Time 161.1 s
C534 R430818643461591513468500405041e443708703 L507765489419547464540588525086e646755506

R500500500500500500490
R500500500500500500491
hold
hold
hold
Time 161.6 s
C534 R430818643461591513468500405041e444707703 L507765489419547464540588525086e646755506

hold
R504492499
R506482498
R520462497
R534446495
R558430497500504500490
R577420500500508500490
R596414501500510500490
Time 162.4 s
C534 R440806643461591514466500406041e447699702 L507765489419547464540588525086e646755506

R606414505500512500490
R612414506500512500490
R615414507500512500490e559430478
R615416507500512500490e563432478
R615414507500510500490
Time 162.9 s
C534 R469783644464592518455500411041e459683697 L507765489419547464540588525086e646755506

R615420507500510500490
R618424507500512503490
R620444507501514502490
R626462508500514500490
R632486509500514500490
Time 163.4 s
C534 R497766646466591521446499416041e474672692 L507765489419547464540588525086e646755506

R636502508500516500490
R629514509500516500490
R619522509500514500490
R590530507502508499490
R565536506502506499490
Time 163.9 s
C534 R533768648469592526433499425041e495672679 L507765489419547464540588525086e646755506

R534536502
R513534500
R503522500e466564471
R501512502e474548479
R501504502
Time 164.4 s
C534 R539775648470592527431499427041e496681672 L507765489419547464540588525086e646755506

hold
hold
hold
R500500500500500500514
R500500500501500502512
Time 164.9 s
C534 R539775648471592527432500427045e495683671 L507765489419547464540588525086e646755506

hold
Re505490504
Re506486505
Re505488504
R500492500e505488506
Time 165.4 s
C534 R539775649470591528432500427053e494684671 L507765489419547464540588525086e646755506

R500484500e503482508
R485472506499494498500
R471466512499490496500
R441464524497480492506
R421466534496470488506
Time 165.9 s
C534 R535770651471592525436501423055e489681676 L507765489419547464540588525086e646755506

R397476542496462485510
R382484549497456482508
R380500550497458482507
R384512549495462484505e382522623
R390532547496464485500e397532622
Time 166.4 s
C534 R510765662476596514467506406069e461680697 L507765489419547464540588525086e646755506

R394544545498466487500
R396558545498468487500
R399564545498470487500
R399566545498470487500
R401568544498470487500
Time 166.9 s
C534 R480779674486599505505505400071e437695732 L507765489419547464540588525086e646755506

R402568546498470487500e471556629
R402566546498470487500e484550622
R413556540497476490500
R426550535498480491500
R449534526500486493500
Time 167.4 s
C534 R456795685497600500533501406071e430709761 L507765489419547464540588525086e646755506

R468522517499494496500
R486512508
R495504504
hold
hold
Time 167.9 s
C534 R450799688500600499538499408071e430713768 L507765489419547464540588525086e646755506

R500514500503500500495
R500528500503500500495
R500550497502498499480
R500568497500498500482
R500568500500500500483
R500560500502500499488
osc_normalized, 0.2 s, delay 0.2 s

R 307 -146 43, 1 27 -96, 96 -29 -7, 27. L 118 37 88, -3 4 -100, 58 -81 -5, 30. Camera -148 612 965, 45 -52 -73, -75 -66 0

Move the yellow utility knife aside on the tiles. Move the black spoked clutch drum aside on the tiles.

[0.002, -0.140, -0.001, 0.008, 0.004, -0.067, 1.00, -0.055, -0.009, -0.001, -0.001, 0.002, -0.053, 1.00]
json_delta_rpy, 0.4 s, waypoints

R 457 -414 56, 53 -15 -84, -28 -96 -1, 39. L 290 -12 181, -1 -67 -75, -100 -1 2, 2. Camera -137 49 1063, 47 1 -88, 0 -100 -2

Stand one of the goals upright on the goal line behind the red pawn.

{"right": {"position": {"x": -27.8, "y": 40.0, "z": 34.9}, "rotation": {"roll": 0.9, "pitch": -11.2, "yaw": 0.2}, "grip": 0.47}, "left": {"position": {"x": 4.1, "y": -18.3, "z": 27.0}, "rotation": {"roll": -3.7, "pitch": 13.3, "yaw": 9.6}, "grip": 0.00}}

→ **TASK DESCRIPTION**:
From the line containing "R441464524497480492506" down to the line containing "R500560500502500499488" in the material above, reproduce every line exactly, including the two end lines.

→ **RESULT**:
R441464524497480492506
R421466534496470488506
Time 165.9 s
C534 R535770651471592525436501423055e489681676 L507765489419547464540588525086e646755506

R397476542496462485510
R382484549497456482508
R380500550497458482507
R384512549495462484505e382522623
R390532547496464485500e397532622
Time 166.4 s
C534 R510765662476596514467506406069e461680697 L507765489419547464540588525086e646755506

R394544545498466487500
R396558545498468487500
R399564545498470487500
R399566545498470487500
R401568544498470487500
Time 166.9 s
C534 R480779674486599505505505400071e437695732 L507765489419547464540588525086e646755506

R402568546498470487500e471556629
R402566546498470487500e484550622
R413556540497476490500
R426550535498480491500
R449534526500486493500
Time 167.4 s
C534 R456795685497600500533501406071e430709761 L507765489419547464540588525086e646755506

R468522517499494496500
R486512508
R495504504
hold
hold
Time 167.9 s
C534 R450799688500600499538499408071e430713768 L507765489419547464540588525086e646755506

R500514500503500500495
R500528500503500500495
R500550497502498499480
R500568497500498500482
R500568500500500500483
R500560500502500499488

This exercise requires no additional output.